As you may know, Docear offers literature recommendations and as you may know further, it’s part of my PhD to find out how to make these recommendations as good as possible. To accomplish this I need to know what a ‘good’ recommendation is. So far we have been using Click Through Rates (CTR) to evaluate different recommendation algorithms. CTR is a common performance measure in online advertisement. For instance, if a recommendation is shown 1000 times and clicked 12 times, then the CTR is 1,2% (12/1000).  That means if an algorithm A has a CTR of 1% and algorithm B has a CTR of 2%, B is better.

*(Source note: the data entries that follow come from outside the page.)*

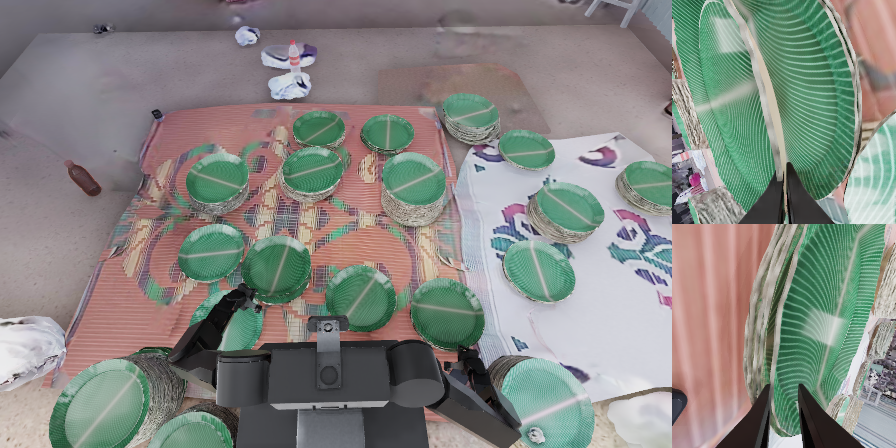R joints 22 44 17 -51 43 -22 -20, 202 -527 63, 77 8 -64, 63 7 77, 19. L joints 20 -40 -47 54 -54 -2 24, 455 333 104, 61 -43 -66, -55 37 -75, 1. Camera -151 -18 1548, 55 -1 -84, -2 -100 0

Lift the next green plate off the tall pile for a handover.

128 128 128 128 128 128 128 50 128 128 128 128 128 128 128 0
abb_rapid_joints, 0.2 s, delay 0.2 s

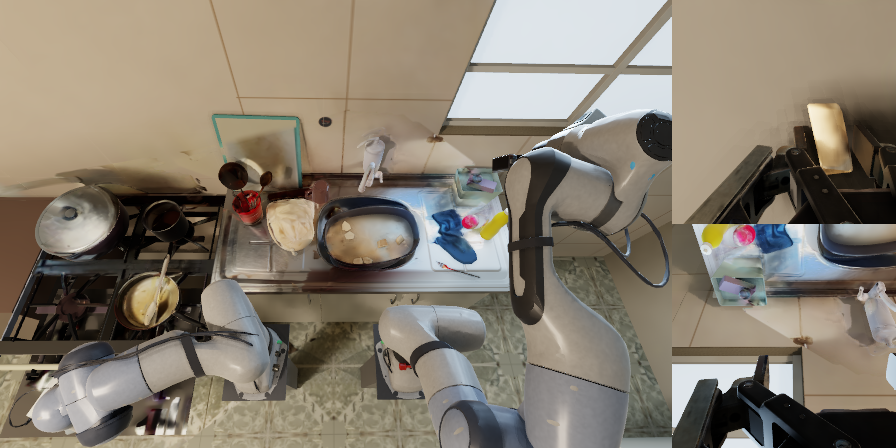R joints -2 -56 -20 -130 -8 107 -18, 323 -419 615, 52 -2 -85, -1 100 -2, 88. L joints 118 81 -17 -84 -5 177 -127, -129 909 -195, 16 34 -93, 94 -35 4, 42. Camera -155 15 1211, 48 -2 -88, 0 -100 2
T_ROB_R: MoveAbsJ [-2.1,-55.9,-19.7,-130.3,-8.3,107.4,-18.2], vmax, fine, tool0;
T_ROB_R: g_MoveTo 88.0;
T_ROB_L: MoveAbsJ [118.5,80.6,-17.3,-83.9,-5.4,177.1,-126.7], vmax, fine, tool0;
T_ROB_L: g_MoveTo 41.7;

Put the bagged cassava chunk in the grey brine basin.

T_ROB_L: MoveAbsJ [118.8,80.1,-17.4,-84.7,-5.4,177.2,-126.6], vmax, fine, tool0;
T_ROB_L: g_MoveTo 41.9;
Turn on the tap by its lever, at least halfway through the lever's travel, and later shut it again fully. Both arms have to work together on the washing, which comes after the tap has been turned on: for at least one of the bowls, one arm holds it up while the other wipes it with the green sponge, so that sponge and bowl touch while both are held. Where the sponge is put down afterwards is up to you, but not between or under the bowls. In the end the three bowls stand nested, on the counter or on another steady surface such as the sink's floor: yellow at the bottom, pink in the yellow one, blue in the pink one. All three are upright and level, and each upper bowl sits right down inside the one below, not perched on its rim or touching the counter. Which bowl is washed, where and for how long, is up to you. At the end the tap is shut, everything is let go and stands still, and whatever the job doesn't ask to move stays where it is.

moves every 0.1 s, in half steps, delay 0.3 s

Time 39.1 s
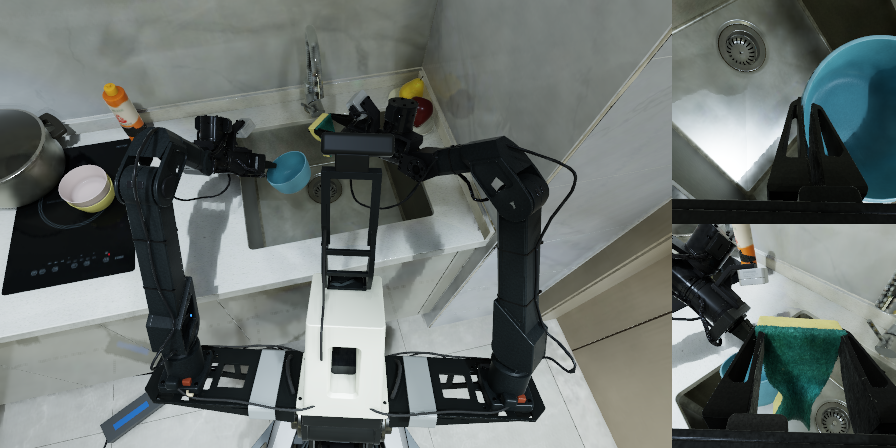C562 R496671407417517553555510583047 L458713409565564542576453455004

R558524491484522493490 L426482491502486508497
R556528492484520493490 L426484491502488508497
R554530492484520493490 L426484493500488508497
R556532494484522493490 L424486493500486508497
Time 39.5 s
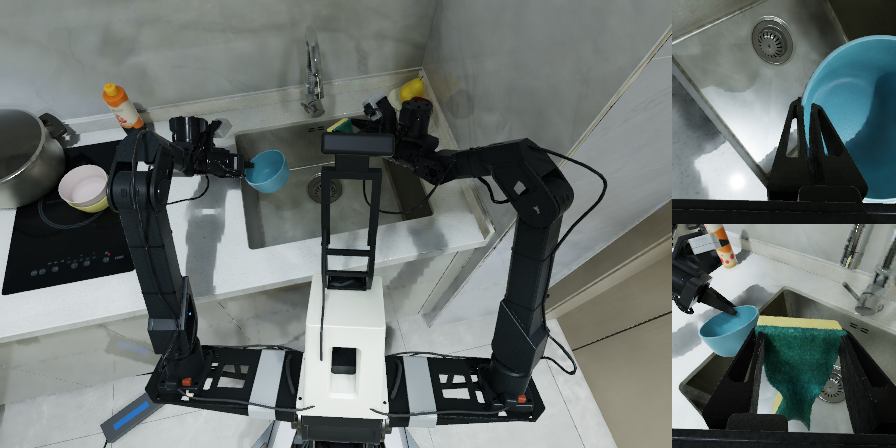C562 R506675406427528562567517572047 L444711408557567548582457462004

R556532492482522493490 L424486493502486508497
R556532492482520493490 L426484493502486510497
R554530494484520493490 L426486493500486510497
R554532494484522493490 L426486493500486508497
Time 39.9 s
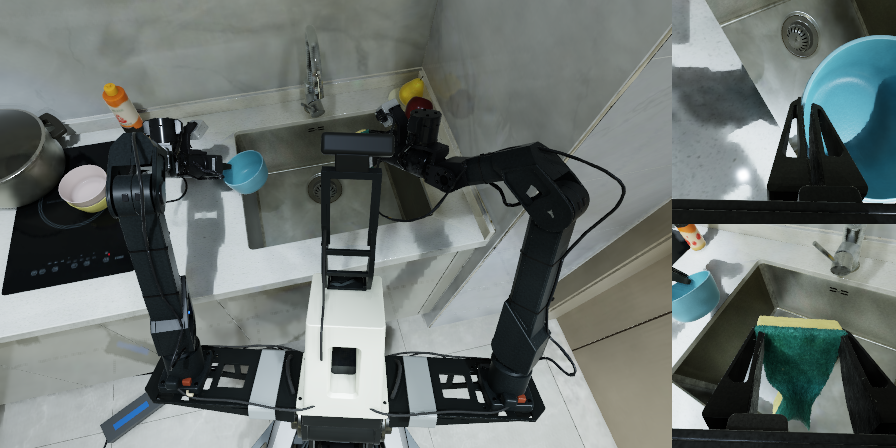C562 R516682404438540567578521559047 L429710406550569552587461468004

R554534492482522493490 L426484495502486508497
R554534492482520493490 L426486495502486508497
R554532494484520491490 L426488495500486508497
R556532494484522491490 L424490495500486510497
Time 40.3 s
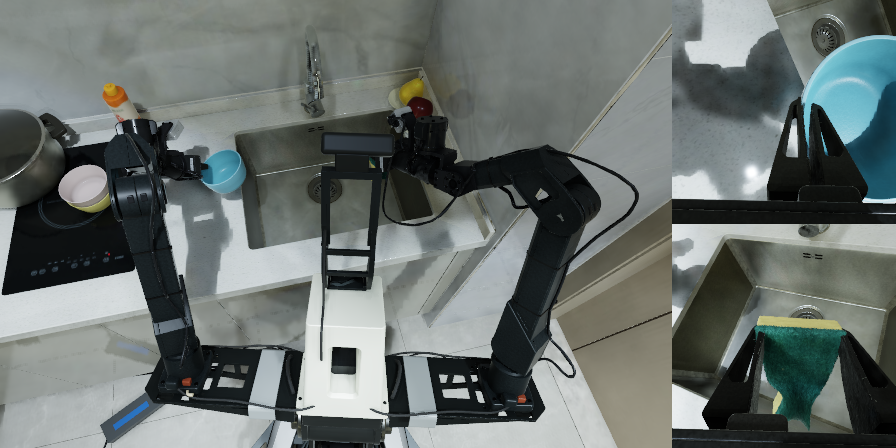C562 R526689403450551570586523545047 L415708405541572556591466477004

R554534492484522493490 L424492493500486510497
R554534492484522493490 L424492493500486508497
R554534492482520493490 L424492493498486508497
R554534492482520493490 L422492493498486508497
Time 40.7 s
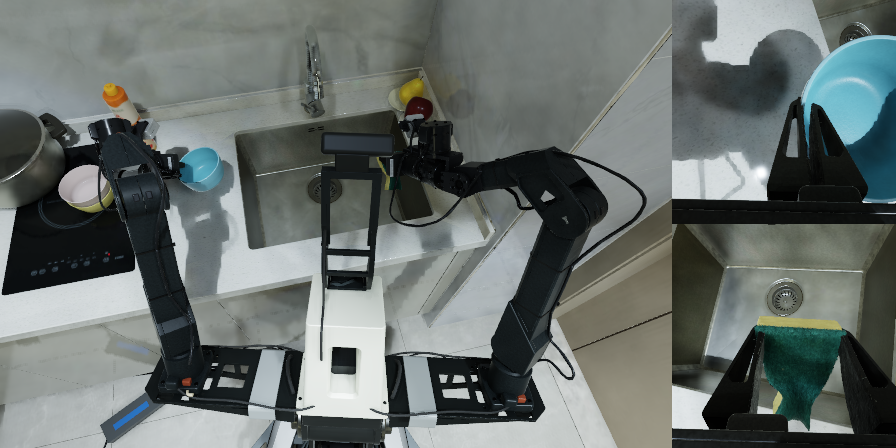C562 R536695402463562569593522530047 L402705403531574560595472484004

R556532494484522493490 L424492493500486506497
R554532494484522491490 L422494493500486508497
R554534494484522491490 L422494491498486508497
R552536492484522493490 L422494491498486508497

Recently, we submitted a paper to a conference. The paper summarized the results of some evaluations we did with different recommendation algorithms. The paper was rejected. Among others, a reviewer criticized the CTR as a too simple evaluation metric. We should rather use metrics that are common in information retrieval such as Mean Absolute Error (MAE), Mean Squared Error (MSE), Root Mean Squared Error (RMSE), or Precision (i.e. Mean Average Precision, MAE).

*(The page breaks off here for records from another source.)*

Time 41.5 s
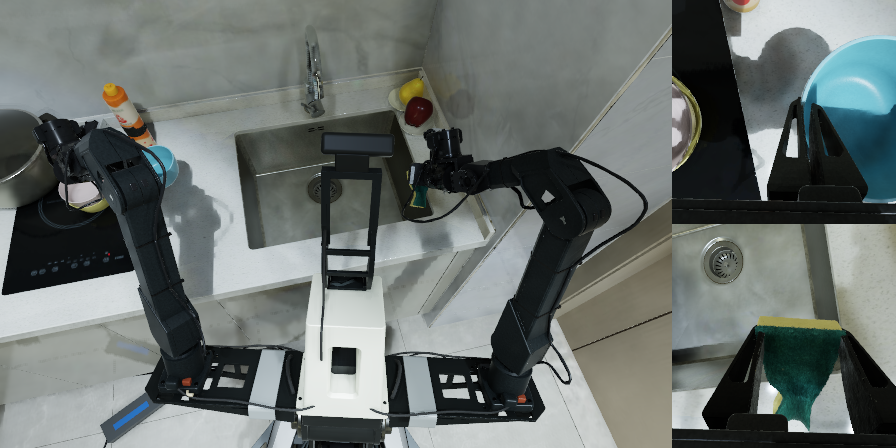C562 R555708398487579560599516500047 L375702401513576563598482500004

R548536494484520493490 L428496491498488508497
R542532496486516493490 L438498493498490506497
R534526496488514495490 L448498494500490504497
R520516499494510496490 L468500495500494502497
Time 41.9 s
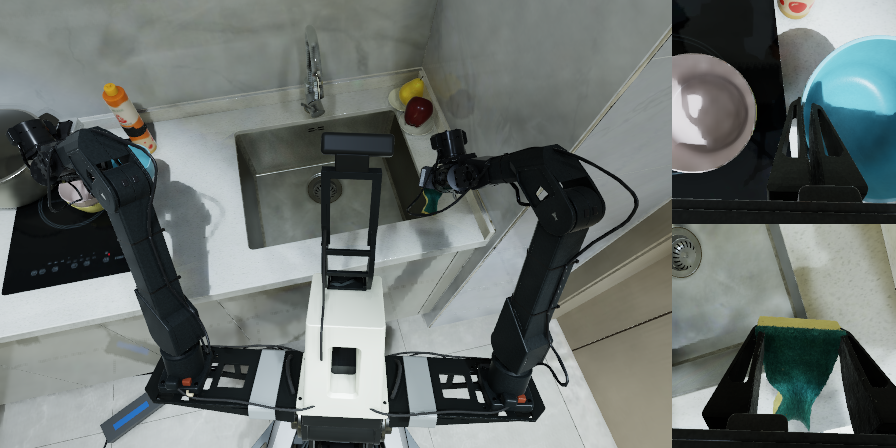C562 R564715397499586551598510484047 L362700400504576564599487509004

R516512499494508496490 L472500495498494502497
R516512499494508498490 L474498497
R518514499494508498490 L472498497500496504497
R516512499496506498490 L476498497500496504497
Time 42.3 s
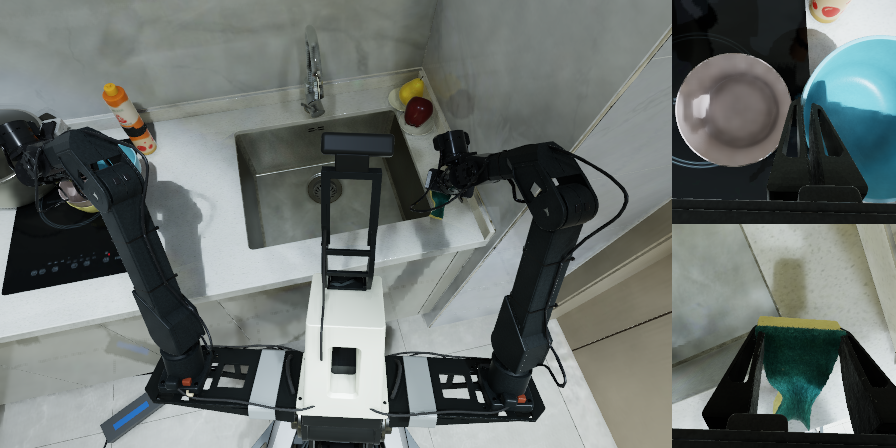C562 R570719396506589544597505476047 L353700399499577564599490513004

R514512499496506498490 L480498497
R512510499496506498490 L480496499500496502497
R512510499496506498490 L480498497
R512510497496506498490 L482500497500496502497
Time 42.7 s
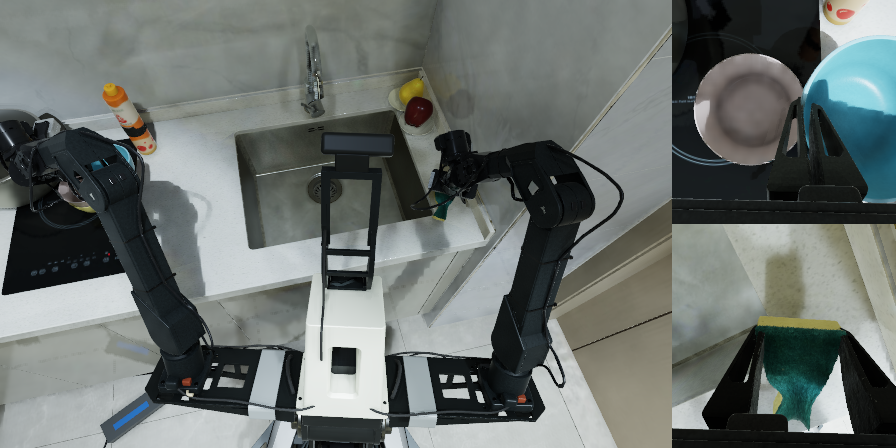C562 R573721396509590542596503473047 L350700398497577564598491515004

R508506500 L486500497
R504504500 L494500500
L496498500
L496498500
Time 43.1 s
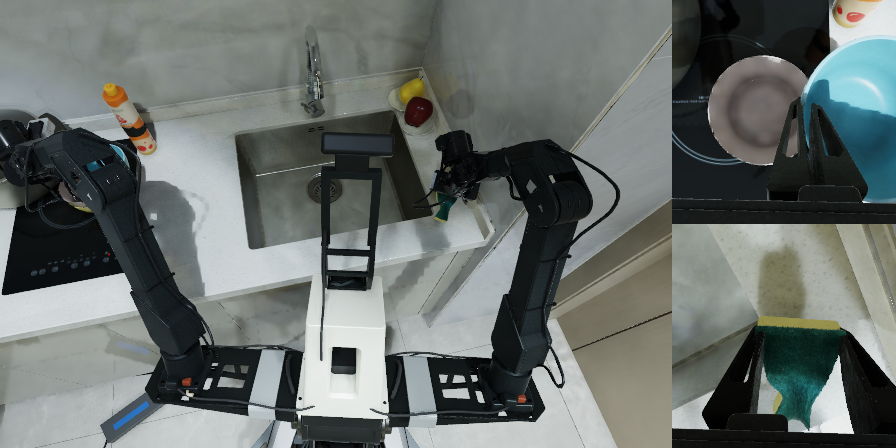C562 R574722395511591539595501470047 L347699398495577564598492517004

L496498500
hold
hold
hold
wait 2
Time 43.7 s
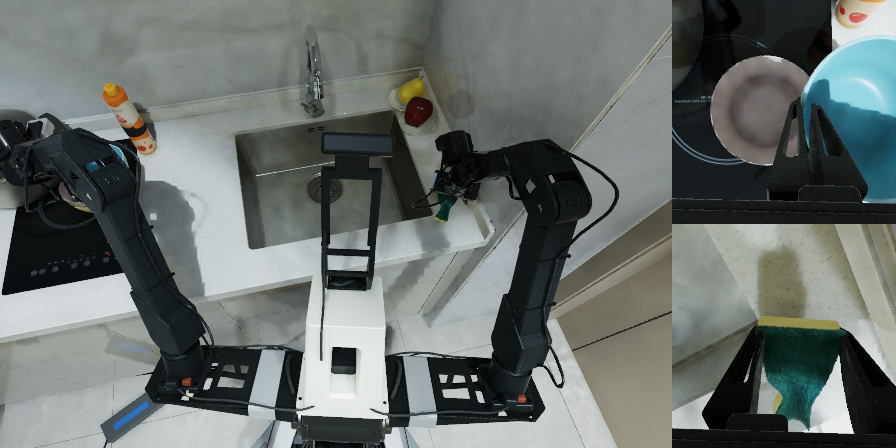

The funny thing is, CTR, MAE, MSE, RMSE and Precision are basically all the same, at least in a binary classification problem (recommendation relevant / clicked vs. recommendation irrelevant / not clicked). The table shows an example. Assume, you show ten recommendations to users (Rec1…Rec10). Then is the ‘Estimate’ for each recommendation ‘1’, i.e. it’s clicked by a user. The ‘Actual‘ value describes if a user actually clicked on a recommendation (‘1) or not (‘0’). The ‘Error’ is either 0 (if the recommendation actually was clicked) or 1 (if it was not clicked). The mean absolute error (MAE) is simply the sum of all errors (6 in the example) devided by the number of total recommendations (10 in the example). Since we have only zeros and ones, it makes no difference if they are squared or not. Consequently, the mean squared error (MSE) is identical to MAE. In addition, precision and mean average precision (MAP) is identical to CTR; precision (and CTR) is exactly 1-MAE (or 1-MSE), and also RMSE perfectly correlates with the other values because it’s simply the root square of MSE (or MAE).

Click Through Rate (CTR) vs. Mean Absolute Error (MAE) vs Mean Squared Error (MSE) vs Root Mean Squared Error (RMSE) vs Precision

In a binary evaluation (relevant / not relevant) in information retrieval, there is no difference in the significance between Click Through Rate (CTR), Mean Absolute Error (MAE), Mean Squared Error (MSE), Root Mean Squared Error (RMSE), and Precision.